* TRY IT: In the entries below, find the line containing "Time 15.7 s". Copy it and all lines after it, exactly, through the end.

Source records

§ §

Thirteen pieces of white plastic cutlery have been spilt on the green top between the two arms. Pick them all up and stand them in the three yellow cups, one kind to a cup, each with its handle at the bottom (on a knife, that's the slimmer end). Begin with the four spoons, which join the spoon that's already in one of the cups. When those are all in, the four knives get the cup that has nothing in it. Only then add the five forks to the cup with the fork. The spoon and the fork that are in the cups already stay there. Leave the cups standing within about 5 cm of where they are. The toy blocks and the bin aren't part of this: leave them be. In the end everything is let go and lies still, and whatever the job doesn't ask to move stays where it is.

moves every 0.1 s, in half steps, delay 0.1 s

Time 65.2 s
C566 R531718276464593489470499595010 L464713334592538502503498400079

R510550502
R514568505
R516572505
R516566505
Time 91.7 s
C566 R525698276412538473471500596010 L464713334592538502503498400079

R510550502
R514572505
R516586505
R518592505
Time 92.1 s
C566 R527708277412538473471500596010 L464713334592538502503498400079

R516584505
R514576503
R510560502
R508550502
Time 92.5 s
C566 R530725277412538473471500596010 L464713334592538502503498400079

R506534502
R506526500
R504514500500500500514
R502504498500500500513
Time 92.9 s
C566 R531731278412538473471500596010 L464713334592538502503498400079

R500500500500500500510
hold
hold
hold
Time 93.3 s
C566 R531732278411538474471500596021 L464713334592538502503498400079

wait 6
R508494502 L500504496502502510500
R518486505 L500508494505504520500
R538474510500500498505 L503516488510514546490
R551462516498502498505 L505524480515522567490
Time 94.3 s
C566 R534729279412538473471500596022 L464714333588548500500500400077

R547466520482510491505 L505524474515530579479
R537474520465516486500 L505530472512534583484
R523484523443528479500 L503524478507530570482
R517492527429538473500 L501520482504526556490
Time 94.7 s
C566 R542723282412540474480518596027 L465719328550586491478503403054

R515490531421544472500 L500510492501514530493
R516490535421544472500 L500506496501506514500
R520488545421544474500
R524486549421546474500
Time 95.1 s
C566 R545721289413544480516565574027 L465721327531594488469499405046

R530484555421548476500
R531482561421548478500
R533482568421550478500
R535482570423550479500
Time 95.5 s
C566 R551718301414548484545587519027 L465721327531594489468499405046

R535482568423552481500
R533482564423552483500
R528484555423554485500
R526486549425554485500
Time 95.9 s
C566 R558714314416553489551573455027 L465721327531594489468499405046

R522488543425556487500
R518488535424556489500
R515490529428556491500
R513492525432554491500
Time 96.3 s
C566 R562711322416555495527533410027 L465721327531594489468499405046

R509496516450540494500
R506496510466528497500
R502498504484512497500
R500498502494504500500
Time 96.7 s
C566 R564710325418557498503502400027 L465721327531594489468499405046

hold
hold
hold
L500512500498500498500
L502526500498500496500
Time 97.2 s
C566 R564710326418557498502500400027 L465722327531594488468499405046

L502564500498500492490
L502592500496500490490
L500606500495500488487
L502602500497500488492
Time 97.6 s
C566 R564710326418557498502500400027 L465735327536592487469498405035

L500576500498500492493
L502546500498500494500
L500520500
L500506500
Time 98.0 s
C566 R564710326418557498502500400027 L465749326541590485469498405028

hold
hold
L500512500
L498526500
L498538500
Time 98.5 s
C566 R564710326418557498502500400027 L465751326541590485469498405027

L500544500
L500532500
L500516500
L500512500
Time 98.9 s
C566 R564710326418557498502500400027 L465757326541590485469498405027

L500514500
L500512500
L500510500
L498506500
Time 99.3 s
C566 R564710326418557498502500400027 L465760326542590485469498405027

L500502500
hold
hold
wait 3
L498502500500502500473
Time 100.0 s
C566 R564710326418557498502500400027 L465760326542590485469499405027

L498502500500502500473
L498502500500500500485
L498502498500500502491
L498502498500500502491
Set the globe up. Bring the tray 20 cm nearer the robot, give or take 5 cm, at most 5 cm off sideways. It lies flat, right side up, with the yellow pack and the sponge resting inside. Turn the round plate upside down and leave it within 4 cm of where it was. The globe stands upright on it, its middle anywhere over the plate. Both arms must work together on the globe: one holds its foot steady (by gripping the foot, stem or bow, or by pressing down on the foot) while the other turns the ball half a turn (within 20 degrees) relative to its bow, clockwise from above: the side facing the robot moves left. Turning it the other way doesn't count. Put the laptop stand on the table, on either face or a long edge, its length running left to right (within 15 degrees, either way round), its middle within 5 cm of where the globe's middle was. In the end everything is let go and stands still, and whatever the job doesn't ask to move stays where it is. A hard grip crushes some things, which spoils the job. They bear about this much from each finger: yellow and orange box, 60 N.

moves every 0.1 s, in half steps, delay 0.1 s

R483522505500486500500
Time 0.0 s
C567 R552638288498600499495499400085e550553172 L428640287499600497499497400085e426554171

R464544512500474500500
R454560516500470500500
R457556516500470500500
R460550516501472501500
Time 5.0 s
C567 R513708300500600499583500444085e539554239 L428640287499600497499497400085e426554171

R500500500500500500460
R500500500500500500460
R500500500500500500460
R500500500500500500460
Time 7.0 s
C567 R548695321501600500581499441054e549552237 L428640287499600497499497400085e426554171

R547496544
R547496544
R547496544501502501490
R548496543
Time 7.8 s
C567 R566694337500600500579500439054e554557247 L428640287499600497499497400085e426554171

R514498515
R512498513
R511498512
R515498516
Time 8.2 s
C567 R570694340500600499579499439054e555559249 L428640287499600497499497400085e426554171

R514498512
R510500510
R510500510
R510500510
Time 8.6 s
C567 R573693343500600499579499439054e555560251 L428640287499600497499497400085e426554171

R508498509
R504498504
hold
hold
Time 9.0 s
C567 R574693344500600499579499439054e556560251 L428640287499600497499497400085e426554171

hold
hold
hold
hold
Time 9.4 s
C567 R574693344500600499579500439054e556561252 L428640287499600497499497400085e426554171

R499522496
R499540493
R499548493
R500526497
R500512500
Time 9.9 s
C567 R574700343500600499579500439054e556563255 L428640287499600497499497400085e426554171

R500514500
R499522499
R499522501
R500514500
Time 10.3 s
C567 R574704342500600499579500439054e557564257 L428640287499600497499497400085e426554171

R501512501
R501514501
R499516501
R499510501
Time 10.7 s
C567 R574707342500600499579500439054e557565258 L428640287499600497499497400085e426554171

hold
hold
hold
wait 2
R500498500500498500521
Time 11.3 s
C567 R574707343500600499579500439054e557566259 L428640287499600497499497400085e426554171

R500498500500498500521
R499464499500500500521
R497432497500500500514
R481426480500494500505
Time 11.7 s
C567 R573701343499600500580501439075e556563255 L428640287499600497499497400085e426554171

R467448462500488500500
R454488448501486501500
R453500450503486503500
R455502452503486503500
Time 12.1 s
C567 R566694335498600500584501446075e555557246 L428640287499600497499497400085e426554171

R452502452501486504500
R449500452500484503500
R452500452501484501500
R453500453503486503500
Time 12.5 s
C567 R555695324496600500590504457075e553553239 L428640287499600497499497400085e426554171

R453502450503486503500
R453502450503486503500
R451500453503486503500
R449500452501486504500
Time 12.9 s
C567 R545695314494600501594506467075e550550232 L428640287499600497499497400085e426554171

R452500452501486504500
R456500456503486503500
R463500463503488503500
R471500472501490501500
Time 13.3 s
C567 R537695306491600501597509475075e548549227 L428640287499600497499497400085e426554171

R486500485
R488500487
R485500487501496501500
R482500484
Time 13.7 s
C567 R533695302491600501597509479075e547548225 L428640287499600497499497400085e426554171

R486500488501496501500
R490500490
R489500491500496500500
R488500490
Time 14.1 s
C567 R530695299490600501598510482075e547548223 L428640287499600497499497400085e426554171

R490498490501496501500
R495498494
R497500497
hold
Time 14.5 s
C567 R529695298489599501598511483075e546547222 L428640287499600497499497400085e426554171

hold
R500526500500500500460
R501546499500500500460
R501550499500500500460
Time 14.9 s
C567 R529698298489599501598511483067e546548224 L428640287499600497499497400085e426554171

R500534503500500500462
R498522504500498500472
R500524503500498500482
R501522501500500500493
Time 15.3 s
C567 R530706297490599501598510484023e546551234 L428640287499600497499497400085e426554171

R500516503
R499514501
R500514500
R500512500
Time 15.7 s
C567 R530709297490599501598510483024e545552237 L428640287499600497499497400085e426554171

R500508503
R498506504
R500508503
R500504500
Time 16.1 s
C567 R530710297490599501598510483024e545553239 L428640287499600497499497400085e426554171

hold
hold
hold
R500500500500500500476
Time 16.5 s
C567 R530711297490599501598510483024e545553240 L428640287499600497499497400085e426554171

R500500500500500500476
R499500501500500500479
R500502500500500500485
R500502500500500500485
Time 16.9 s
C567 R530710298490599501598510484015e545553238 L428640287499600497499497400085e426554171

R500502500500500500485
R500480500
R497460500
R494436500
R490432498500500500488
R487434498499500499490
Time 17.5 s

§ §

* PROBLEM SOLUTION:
Time 15.7 s
C567 R530709297490599501598510483024e545552237 L428640287499600497499497400085e426554171

R500508503
R498506504
R500508503
R500504500
Time 16.1 s
C567 R530710297490599501598510483024e545553239 L428640287499600497499497400085e426554171

hold
hold
hold
R500500500500500500476
Time 16.5 s
C567 R530711297490599501598510483024e545553240 L428640287499600497499497400085e426554171

R500500500500500500476
R499500501500500500479
R500502500500500500485
R500502500500500500485
Time 16.9 s
C567 R530710298490599501598510484015e545553238 L428640287499600497499497400085e426554171

R500502500500500500485
R500480500
R497460500
R494436500
R490432498500500500488
R487434498499500499490
Time 17.5 s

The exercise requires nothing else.